何歳からが高齢出産?データで見る出産年齢とダウン症発生率について。
近年、様々な理由から出産する年齢は上がってきています。芸能人でも国内海外問わず、高齢出産が増えています。数年前には、アメリカのミュージシャン、ジャネット・ジャクソンがなんと50歳で出産されました。
日本でも、医療の発達と晩婚化に伴い高齢出産が当たり前になりつつあります。いくつになっても、子宝に恵まれるのは本当に奇跡であり、幸せな出来事です。
ただ、そこには高齢出産ならではのリスクも存在するのです。
もくじ
そもそも高齢出産って?年齢の定義は?
そもそも、高齢出産とは何でしょうか?年齢の定義はあるのでしょうか?
日本産科婦人科学会によると高齢出産とは、35歳以上の初産婦と定義されています。そして経産婦の場合、40歳以上からが高齢出産とされているようです。

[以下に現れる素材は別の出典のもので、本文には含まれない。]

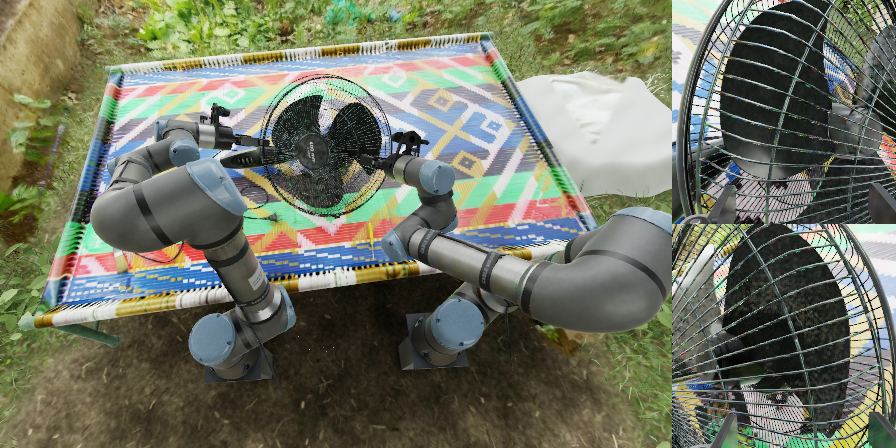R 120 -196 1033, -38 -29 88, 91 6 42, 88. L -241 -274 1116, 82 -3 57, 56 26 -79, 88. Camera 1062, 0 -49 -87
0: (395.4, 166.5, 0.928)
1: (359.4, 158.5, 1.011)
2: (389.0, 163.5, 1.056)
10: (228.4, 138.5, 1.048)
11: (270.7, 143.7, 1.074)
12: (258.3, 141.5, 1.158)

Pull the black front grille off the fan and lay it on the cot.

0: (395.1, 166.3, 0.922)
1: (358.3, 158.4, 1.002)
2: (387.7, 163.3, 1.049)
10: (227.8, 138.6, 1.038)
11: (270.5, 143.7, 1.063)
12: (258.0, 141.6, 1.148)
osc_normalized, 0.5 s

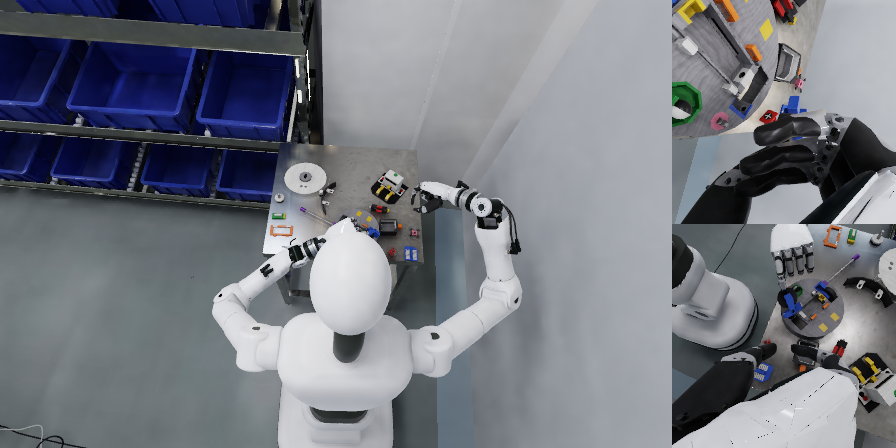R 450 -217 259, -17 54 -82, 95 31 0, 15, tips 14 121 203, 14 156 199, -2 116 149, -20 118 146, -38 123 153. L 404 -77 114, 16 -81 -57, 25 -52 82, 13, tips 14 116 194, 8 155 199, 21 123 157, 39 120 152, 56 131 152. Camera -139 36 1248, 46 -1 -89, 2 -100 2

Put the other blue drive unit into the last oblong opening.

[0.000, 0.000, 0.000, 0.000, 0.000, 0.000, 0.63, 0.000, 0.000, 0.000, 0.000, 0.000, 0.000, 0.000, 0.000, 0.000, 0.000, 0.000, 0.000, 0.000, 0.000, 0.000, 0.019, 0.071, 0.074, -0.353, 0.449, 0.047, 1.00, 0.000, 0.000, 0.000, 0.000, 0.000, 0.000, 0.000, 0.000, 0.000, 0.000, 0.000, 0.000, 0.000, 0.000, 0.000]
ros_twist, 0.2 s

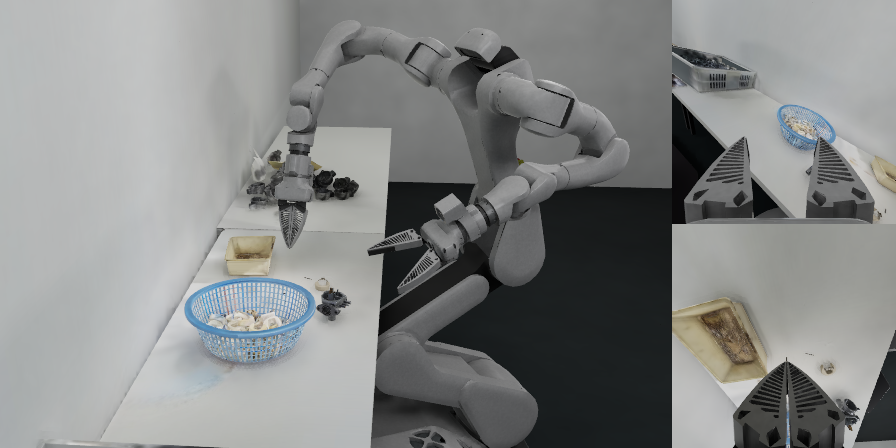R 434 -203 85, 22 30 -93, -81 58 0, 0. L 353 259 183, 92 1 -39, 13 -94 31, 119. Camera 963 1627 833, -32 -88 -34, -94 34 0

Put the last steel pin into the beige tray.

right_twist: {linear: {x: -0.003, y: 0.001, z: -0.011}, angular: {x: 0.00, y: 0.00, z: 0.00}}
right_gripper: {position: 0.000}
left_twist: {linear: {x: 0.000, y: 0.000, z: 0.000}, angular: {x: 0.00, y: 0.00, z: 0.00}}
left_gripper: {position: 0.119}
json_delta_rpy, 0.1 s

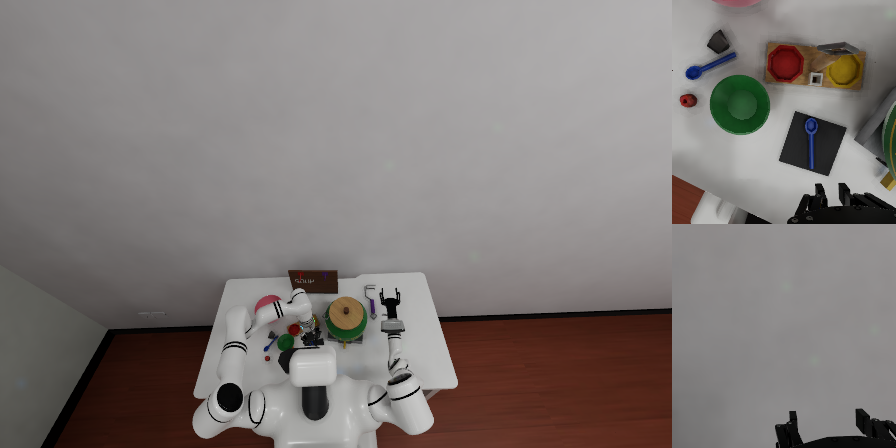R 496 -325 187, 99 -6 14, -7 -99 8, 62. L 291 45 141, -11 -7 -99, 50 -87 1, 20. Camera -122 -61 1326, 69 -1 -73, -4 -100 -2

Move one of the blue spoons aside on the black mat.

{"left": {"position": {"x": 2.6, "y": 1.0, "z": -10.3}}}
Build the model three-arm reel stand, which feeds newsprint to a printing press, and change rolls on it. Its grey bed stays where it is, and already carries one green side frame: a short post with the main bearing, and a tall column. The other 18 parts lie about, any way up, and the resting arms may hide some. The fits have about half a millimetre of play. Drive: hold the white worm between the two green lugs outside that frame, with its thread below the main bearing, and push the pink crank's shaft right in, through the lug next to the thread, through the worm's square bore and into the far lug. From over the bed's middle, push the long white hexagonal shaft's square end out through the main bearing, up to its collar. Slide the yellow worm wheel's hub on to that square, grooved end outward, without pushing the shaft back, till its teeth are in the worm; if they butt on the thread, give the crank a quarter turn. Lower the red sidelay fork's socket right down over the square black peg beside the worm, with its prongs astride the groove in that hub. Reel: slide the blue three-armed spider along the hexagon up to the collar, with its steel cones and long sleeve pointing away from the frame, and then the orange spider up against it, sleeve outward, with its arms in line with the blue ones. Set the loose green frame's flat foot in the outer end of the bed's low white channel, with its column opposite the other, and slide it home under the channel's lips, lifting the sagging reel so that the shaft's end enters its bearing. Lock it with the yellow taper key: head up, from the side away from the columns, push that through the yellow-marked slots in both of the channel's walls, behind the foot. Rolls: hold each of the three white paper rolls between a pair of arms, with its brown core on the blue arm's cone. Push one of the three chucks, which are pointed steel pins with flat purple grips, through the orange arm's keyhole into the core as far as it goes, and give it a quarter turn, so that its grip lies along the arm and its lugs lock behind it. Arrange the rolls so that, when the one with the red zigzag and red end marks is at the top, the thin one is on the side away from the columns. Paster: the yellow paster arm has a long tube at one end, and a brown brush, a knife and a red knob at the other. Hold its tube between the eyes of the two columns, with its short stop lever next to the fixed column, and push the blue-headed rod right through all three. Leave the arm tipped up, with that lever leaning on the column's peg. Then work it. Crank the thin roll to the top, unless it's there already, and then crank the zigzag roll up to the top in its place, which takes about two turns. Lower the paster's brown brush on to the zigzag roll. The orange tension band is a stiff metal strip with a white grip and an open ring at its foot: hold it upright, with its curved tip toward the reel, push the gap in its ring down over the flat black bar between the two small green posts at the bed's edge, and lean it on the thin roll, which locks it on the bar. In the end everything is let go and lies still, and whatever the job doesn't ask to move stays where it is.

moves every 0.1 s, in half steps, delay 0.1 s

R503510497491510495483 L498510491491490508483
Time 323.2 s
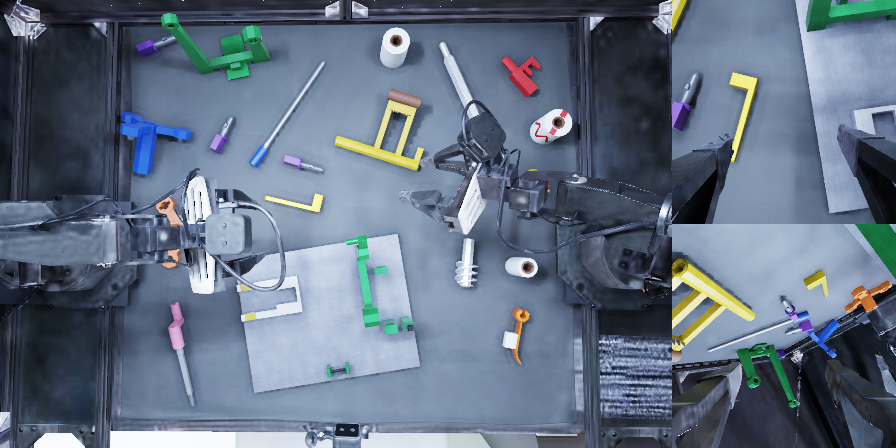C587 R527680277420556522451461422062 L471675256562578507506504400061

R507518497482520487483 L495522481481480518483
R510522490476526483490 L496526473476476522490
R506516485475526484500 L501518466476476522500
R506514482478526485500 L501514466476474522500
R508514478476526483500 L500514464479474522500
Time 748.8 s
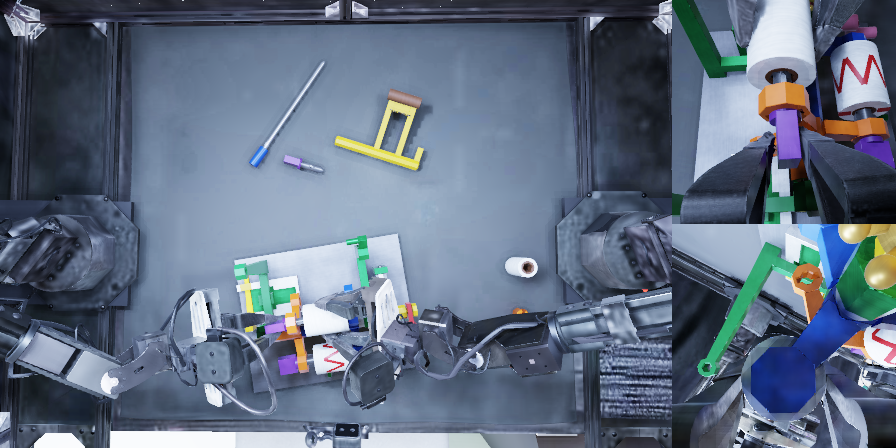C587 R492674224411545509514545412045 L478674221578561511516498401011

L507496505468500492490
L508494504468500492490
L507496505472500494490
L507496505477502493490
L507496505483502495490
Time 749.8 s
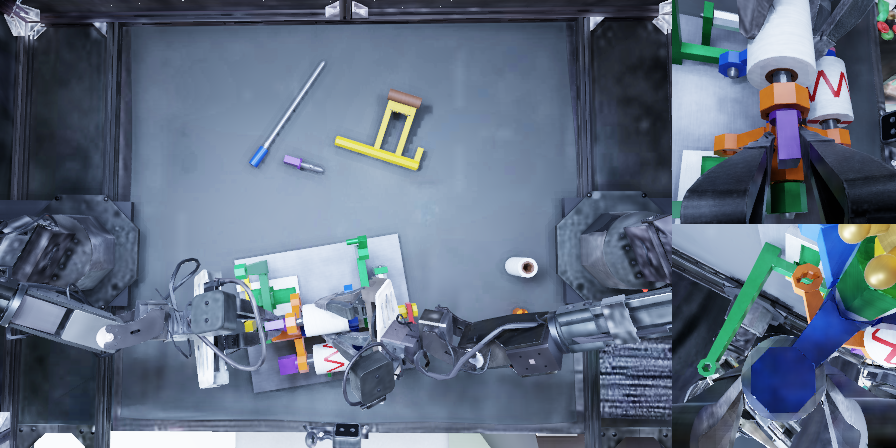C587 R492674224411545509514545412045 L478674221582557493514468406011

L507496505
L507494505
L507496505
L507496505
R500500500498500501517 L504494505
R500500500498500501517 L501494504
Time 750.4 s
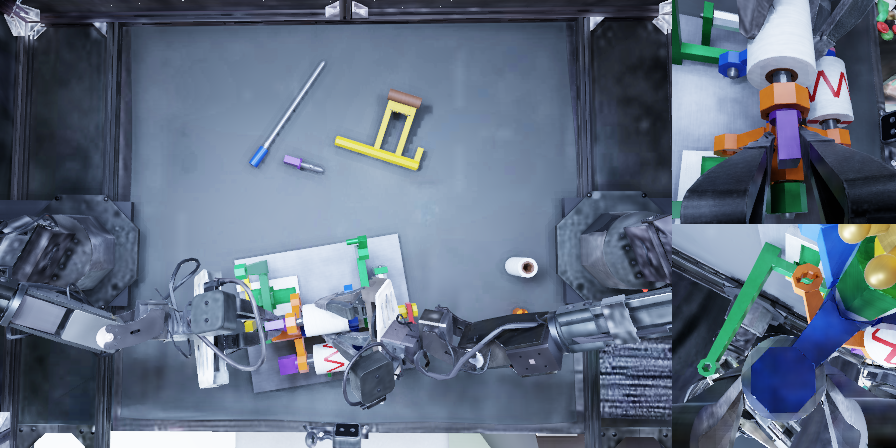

近年は女性の社会進出が進み、晩婚化も進んでおり、初婚の平均年齢は男女共に30歳前後となっています。そうすると35歳前後の出産は決して珍しいことではなく、さらに、2人目が40歳過ぎてからというのも十分あり得ることでしょう。
高齢出産による赤ちゃんへのリスク
先天性異常のリスク(ダウン症など)
一般的に、高齢出産になればなるほど赤ちゃんに染色体異常がみられる確率は上がると言われています。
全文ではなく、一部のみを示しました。